Water scarcity is one of the greatest challenges facing the United States. Over the next 22 years, U.S. population is projected to grow from 304 million to 364 million, and much of that projected population growth will occur in areas of the country already experiencing water shortages. The populations of Nevada and Arizona, two of the most arid states in the country, will more than double between 2000 and 2030. The population of California, which recently declared a drought emergency, is projected to climb from 37 million to 46 million by 2030.
Can the water needs of these states be met? The latest report of the U.S. Climate Change Science Program warns that the Southwest and other parts of the U.S. will continue to be subjected to extreme heat and drought. A recent study by Tim P. Barnett and David W. Price indicated that there is a 50 percent chance that by 2023 Lake Mead will not provide water without pumping. Other reports, while more optimistic, still suggest that the job of meeting the future water needs of California and the Southwest is a major challenge for policymakers.
The Population Resource Center and the California Institute are hosting a roundtable discussion on the long-term water outlook for California and the Southwest and the policy implications. Participants in the roundtable include:
· Jeff Jacobs is a scholar with the Water Science and Technology Board at the National Research Council. He was the study director of an important report released last year. (“Colorado River Basin Water Management: Evaluating and Adjusting to Hydroclimatic Variability”)

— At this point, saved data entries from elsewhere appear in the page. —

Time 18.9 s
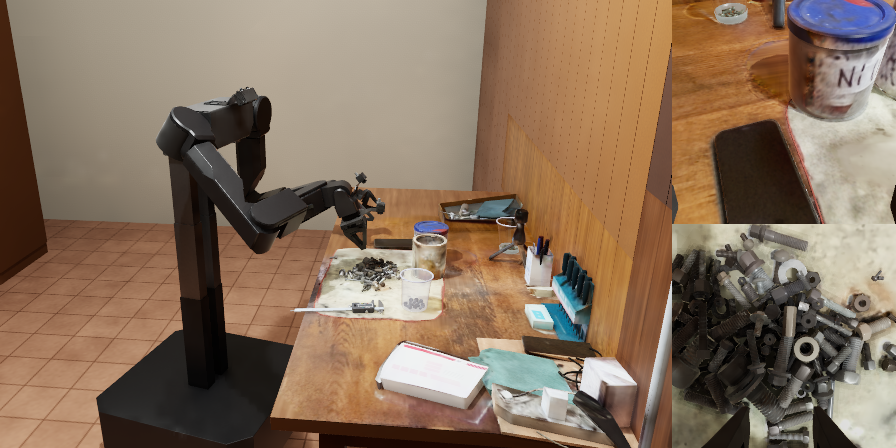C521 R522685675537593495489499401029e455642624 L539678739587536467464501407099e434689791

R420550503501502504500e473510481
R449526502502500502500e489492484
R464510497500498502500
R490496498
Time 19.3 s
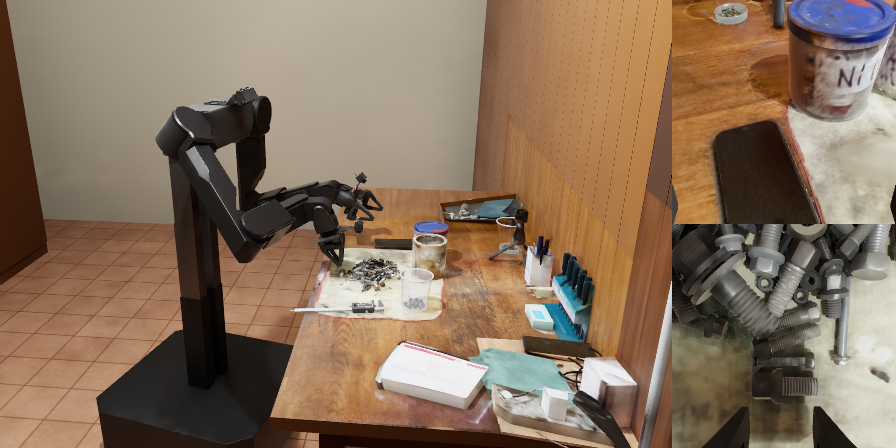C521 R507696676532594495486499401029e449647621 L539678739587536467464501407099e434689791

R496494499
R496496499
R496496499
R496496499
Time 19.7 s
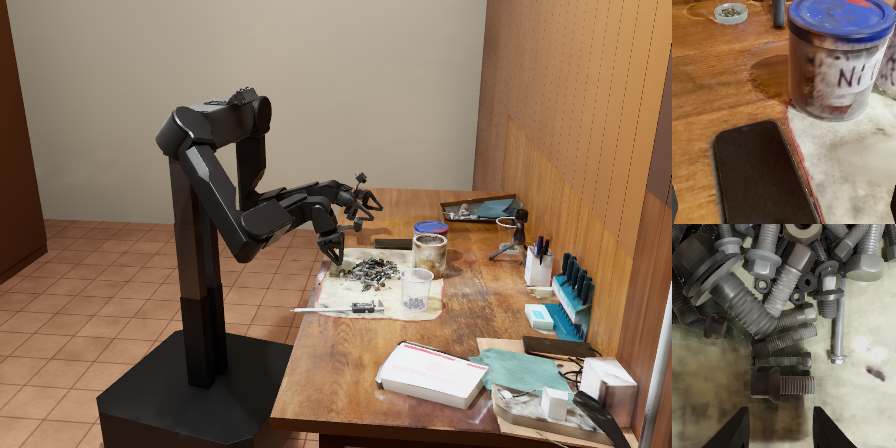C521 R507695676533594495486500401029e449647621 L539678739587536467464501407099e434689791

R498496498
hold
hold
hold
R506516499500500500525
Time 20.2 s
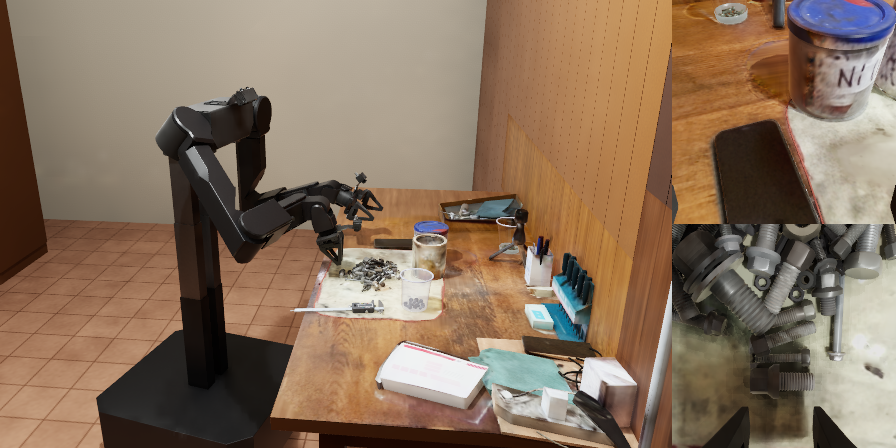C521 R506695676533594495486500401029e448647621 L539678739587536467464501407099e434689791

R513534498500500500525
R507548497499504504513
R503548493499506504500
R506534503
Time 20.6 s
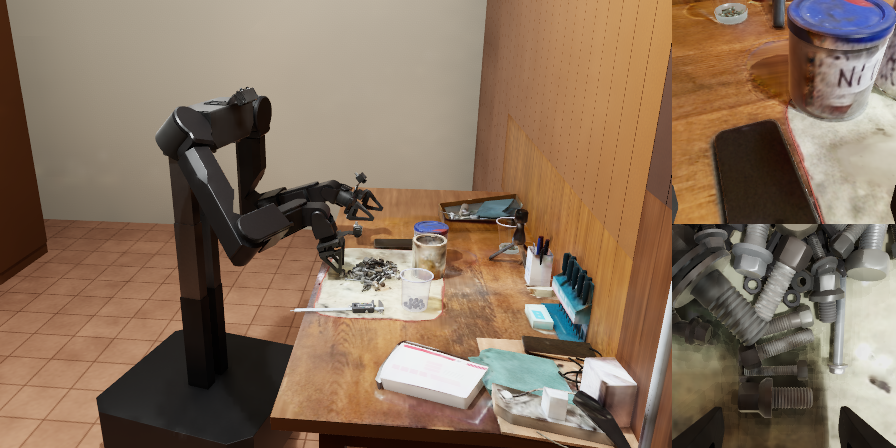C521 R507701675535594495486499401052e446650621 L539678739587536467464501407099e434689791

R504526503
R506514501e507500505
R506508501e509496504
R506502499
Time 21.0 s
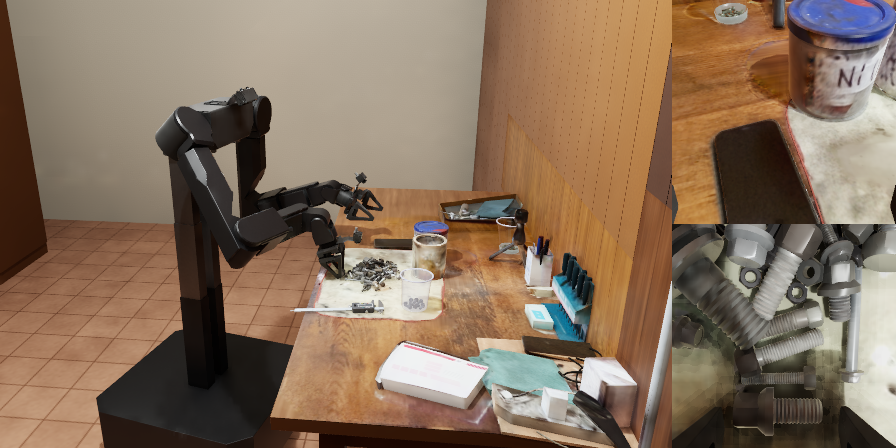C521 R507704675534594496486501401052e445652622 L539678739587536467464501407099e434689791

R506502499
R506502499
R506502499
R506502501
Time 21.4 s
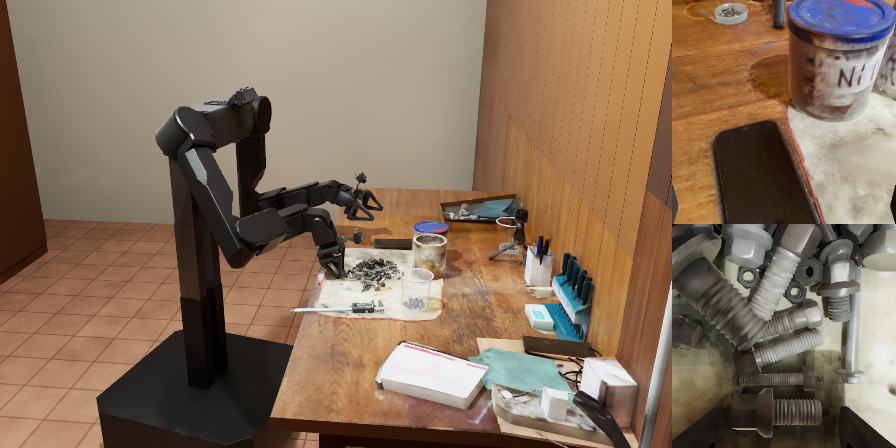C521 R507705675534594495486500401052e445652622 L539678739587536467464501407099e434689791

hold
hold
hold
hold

· Paul Townsley, President of the Western Region of American Water;
· Betsy Cody, Specialist in Natural Resources Policy, Congressional Research Service; and
· David L. Reynolds, Director of Federal Relations, Association of California Water Agencies
MODERATOR: Robert J. Walker, President of the Population Resource Center
Former Congressman Anthony Beilenson, a member of the Population Resource Center’s Board of Directors, will give welcoming remarks.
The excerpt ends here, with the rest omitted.